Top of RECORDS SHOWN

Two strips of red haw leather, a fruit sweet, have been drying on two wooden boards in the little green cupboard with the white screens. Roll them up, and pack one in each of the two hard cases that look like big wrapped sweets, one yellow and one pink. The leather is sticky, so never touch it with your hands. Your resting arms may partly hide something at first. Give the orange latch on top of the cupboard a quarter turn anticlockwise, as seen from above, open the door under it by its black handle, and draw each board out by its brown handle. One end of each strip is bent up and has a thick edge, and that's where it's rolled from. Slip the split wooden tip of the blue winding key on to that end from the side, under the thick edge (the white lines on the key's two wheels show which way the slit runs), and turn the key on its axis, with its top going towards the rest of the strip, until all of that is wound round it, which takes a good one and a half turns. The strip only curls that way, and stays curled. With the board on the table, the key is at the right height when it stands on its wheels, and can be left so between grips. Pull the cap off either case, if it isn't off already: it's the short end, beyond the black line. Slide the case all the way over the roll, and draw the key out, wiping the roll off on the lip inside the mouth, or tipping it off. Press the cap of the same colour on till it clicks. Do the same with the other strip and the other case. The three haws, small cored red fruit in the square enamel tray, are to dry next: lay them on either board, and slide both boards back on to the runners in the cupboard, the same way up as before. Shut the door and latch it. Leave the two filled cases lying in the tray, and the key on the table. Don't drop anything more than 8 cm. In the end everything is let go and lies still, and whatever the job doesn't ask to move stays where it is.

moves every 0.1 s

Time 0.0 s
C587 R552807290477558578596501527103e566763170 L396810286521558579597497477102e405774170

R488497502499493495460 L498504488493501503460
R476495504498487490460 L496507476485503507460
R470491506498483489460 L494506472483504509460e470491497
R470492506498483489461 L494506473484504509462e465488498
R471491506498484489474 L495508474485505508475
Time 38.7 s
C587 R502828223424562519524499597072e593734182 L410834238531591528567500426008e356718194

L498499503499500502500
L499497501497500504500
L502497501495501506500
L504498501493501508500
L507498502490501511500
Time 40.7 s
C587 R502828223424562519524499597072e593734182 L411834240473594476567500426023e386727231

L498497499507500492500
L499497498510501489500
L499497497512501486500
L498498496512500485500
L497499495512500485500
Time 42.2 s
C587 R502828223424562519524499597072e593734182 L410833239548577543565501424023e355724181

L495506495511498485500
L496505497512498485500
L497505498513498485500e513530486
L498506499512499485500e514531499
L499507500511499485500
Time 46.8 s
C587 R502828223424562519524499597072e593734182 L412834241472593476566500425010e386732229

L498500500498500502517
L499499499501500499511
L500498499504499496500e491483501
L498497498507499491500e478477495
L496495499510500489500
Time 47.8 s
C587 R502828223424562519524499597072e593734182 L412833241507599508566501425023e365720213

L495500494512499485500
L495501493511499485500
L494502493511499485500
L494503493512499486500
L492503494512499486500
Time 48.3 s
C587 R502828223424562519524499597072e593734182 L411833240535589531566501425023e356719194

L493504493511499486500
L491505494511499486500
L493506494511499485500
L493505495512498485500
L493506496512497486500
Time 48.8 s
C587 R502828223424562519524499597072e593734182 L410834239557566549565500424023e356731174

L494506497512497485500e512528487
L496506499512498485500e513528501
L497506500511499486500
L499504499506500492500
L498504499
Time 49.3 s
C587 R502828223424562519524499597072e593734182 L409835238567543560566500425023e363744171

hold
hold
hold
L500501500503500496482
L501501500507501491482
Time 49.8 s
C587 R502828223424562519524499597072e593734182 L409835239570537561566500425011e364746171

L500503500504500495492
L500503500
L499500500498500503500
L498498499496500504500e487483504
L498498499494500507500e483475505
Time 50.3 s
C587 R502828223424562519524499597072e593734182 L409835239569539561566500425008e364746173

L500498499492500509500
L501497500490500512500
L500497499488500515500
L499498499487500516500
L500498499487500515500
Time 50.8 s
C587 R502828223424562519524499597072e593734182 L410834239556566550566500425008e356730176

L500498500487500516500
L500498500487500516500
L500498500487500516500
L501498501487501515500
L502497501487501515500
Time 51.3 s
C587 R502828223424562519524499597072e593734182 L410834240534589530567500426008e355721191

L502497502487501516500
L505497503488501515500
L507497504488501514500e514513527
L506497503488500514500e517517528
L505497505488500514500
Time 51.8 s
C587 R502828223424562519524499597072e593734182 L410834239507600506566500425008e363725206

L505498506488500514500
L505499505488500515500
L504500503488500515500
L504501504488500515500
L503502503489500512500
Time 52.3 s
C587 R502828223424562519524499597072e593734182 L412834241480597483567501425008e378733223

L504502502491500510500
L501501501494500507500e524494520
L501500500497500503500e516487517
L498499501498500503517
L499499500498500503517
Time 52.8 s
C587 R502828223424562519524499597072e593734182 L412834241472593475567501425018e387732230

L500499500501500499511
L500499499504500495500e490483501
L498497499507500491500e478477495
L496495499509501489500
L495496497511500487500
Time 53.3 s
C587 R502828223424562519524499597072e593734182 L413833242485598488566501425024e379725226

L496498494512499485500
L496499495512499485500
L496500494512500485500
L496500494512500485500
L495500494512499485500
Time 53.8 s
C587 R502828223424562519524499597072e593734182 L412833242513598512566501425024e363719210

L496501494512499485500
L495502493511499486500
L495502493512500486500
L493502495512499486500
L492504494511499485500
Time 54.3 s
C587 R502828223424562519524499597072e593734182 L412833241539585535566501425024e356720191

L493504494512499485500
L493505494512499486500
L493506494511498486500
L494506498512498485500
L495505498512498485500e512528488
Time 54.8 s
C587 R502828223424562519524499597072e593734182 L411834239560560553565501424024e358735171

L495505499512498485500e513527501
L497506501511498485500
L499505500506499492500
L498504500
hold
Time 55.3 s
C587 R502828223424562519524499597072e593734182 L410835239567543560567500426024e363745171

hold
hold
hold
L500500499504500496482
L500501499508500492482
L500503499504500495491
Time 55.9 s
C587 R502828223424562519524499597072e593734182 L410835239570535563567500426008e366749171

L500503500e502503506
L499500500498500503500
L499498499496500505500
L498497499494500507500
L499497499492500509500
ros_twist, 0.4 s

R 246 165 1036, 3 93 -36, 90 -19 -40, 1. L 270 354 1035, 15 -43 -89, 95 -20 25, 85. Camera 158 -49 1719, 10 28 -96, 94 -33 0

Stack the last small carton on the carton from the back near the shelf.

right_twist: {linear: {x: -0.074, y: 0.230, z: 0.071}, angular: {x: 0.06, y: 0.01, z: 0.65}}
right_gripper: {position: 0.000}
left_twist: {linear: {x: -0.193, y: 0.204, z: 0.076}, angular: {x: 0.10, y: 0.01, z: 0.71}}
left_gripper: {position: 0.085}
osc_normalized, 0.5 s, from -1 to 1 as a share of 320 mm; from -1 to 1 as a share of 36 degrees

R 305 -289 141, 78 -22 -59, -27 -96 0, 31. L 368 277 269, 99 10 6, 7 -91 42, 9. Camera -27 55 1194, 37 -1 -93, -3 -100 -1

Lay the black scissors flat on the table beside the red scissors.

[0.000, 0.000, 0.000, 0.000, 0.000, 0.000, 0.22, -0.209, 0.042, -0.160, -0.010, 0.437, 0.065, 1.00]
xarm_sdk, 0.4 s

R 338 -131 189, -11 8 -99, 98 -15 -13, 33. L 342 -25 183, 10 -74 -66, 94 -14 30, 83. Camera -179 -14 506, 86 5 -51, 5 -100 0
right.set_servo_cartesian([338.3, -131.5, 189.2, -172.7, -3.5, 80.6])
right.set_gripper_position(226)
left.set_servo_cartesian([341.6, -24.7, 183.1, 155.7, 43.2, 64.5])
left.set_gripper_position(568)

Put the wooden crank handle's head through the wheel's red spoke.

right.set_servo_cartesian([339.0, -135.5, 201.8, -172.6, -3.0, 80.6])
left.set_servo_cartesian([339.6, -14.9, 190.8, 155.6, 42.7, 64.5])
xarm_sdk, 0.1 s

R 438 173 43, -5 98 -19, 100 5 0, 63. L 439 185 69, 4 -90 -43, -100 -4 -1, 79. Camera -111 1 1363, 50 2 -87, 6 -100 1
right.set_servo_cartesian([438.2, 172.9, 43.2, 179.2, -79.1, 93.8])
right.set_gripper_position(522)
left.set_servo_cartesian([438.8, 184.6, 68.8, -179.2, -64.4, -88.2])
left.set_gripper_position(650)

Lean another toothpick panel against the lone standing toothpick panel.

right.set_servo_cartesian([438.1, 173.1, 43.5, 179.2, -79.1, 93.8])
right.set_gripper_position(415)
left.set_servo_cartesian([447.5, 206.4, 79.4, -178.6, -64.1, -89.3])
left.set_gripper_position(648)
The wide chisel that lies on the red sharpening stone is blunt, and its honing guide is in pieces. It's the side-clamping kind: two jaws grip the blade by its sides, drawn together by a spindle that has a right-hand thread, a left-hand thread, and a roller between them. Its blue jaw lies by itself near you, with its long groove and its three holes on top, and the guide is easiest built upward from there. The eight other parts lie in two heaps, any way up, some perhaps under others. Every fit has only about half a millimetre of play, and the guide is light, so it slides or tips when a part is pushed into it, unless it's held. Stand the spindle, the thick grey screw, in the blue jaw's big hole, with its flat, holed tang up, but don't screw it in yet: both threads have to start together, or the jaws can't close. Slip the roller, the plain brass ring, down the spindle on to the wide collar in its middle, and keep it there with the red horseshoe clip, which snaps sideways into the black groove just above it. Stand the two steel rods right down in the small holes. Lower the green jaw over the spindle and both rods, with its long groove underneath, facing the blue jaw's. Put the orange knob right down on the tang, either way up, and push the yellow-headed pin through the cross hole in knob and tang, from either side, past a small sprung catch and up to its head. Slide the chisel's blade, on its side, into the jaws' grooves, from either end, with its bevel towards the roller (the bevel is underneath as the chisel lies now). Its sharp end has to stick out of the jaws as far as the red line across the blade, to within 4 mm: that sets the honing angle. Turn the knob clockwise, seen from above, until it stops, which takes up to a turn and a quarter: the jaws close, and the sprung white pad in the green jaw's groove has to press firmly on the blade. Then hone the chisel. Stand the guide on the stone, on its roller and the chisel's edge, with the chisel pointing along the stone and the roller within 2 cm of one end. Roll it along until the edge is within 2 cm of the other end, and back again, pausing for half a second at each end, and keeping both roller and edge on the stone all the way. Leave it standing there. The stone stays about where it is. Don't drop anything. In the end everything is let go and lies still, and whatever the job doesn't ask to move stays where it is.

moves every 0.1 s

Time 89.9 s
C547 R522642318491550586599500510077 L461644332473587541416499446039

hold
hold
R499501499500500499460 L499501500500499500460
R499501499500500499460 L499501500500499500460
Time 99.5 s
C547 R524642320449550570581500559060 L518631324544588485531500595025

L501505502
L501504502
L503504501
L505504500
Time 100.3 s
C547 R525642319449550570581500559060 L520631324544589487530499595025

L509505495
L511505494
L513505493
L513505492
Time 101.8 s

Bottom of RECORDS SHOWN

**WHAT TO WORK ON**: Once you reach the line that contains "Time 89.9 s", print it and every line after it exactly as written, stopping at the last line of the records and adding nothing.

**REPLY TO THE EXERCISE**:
Time 89.9 s
C547 R522642318491550586599500510077 L461644332473587541416499446039

hold
hold
R499501499500500499460 L499501500500499500460
R499501499500500499460 L499501500500499500460
Time 99.5 s
C547 R524642320449550570581500559060 L518631324544588485531500595025

L501505502
L501504502
L503504501
L505504500
Time 100.3 s
C547 R525642319449550570581500559060 L520631324544589487530499595025

L509505495
L511505494
L513505493
L513505492
Time 101.8 s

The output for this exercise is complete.